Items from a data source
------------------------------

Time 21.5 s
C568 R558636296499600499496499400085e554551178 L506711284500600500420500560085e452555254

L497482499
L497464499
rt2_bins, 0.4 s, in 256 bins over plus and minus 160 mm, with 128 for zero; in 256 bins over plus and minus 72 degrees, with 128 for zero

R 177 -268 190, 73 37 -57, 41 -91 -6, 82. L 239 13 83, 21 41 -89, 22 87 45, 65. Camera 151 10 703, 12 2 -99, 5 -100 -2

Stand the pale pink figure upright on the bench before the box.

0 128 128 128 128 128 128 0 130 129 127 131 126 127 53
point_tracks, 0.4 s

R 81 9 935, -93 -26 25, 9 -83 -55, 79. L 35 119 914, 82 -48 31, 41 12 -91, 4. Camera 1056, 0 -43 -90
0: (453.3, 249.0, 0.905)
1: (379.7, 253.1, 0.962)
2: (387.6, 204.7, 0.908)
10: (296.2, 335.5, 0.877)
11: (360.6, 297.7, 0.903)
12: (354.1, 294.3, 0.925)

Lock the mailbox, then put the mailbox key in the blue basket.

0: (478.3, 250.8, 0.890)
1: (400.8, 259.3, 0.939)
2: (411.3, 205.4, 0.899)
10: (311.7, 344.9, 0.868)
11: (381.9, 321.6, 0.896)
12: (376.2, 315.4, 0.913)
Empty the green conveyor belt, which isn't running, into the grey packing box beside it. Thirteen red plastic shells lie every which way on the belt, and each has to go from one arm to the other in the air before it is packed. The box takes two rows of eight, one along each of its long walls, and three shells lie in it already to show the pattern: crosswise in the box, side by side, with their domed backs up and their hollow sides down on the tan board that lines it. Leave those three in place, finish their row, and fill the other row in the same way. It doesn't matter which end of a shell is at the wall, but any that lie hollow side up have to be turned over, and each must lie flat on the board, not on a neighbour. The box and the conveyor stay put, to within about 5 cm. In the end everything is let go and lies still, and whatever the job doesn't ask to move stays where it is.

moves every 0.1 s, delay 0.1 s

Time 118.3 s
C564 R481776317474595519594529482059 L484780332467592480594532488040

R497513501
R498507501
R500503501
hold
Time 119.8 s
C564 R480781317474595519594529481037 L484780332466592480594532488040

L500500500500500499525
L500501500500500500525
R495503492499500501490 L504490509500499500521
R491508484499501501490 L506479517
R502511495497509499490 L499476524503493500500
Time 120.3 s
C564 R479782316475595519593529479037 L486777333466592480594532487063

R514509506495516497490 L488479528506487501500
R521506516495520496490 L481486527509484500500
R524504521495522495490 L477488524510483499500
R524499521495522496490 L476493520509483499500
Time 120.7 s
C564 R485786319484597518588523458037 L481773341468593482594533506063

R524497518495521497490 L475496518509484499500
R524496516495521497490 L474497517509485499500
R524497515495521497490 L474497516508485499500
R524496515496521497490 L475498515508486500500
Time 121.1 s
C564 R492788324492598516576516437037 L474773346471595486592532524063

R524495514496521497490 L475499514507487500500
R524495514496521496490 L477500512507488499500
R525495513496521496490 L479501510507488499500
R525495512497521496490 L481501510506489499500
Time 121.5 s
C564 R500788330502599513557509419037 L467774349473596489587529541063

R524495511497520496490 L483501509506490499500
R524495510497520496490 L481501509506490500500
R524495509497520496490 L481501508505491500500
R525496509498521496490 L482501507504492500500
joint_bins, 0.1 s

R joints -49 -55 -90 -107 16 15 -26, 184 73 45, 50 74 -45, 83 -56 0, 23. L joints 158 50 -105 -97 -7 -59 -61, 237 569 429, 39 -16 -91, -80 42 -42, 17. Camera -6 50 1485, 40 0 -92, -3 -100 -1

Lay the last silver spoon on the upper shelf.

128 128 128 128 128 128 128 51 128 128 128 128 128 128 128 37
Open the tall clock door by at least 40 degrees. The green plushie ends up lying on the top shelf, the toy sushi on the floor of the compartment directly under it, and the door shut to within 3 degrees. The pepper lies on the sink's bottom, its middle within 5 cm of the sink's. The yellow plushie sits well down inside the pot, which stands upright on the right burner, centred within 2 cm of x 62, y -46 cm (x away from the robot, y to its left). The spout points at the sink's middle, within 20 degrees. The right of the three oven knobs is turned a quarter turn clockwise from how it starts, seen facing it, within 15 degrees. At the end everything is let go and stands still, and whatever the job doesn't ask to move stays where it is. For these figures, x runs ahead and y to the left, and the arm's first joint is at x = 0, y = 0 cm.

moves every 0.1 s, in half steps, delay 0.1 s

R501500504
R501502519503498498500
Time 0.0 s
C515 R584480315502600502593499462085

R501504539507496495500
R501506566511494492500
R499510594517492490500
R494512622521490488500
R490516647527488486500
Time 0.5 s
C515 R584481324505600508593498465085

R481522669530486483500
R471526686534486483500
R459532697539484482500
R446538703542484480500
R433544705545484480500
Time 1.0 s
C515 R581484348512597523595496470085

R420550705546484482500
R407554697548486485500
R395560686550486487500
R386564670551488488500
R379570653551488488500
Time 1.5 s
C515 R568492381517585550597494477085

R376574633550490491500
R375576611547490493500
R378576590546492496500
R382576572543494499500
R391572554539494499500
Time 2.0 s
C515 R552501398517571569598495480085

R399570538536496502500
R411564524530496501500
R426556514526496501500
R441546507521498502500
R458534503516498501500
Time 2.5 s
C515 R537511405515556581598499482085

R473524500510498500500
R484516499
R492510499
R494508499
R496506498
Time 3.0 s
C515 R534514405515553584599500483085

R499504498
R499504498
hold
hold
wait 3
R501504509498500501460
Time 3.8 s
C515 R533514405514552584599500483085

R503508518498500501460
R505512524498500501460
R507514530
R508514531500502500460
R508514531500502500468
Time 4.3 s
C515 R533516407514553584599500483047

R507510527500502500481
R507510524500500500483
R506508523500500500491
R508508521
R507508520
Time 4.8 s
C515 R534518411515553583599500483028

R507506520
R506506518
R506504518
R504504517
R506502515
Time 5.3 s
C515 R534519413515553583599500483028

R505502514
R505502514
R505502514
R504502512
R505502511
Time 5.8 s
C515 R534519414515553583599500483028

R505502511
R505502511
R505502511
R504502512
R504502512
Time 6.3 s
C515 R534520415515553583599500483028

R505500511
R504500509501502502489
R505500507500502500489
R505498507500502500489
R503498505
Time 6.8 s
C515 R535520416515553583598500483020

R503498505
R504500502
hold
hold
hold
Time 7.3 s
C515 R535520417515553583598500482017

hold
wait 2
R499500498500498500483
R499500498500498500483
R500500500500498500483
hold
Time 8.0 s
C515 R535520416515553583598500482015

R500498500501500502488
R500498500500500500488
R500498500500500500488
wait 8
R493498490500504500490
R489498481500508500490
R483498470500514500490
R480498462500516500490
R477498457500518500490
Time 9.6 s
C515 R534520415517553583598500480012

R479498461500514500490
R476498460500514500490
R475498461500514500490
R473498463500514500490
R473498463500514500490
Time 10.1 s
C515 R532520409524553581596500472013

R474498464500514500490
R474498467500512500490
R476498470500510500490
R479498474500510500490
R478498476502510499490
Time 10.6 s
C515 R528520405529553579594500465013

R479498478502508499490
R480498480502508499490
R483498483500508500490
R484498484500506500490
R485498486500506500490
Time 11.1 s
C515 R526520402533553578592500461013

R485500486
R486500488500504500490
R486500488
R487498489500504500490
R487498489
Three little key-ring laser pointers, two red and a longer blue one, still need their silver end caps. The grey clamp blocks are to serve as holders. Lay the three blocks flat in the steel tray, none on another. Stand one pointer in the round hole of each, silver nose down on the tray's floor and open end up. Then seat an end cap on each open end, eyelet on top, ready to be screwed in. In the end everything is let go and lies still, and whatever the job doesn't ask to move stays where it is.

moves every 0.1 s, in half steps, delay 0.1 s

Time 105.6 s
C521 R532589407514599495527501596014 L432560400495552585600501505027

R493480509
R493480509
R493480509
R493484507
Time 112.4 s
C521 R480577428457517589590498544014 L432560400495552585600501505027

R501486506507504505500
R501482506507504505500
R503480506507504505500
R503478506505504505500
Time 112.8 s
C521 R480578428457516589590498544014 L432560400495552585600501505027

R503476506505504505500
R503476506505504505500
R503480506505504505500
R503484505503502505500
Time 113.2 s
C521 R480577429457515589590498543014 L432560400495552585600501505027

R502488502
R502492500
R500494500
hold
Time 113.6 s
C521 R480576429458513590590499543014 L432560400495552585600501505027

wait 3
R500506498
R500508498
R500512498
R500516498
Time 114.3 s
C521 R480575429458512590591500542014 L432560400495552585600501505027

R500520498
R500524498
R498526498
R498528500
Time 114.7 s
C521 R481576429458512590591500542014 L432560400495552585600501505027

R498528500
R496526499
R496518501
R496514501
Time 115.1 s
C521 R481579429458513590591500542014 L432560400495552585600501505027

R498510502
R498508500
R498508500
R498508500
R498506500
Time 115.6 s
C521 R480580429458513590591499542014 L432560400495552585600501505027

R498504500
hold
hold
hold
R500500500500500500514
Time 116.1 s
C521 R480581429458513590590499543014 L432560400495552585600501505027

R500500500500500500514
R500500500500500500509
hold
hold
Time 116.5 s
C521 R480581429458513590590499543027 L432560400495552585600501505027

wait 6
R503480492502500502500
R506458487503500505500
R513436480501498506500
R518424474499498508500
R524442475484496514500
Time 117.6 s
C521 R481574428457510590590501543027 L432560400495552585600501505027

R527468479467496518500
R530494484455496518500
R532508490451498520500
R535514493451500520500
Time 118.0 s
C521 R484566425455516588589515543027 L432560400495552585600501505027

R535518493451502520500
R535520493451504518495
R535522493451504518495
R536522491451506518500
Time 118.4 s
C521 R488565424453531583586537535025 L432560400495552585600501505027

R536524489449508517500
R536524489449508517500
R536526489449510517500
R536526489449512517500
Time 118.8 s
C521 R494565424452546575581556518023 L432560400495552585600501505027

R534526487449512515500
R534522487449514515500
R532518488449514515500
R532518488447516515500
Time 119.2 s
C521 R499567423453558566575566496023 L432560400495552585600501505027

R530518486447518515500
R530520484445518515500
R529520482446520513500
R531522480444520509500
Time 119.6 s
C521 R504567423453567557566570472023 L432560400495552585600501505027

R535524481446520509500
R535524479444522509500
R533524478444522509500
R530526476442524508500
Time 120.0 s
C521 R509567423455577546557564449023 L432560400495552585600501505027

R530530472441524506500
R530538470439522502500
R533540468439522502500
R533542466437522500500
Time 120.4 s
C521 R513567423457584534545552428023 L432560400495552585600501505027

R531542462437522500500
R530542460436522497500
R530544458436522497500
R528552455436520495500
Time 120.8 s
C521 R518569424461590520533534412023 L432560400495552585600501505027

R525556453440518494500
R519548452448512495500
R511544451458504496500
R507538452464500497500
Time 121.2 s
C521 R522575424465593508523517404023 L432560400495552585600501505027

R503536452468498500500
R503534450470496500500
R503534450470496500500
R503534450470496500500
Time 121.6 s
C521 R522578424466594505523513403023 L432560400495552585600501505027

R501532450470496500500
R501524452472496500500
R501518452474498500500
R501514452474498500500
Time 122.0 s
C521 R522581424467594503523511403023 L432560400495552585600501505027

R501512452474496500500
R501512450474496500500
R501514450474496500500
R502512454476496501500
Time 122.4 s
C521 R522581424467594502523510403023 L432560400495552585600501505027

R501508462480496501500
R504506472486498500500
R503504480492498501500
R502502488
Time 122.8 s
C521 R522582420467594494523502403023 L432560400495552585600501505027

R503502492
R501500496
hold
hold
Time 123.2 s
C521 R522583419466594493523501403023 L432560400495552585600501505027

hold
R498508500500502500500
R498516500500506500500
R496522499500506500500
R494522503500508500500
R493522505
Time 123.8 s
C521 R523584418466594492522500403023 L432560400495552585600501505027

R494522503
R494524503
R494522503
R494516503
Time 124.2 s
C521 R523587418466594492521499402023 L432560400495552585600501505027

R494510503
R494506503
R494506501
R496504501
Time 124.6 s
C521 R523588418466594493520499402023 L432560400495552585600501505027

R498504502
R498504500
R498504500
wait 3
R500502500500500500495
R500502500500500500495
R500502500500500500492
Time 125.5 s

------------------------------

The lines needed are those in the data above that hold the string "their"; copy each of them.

Empty the green conveyor belt, which isn't running, into the grey packing box beside it. Thirteen red plastic shells lie every which way on the belt, and each has to go from one arm to the other in the air before it is packed. The box takes two rows of eight, one along each of its long walls, and three shells lie in it already to show the pattern: crosswise in the box, side by side, with their domed backs up and their hollow sides down on the tan board that lines it. Leave those three in place, finish their row, and fill the other row in the same way. It doesn't matter which end of a shell is at the wall, but any that lie hollow side up have to be turned over, and each must lie flat on the board, not on a neighbour. The box and the conveyor stay put, to within about 5 cm. In the end everything is let go and lies still, and whatever the job doesn't ask to move stays where it is.
Three little key-ring laser pointers, two red and a longer blue one, still need their silver end caps. The grey clamp blocks are to serve as holders. Lay the three blocks flat in the steel tray, none on another. Stand one pointer in the round hole of each, silver nose down on the tray's floor and open end up. Then seat an end cap on each open end, eyelet on top, ready to be screwed in. In the end everything is let go and lies still, and whatever the job doesn't ask to move stays where it is.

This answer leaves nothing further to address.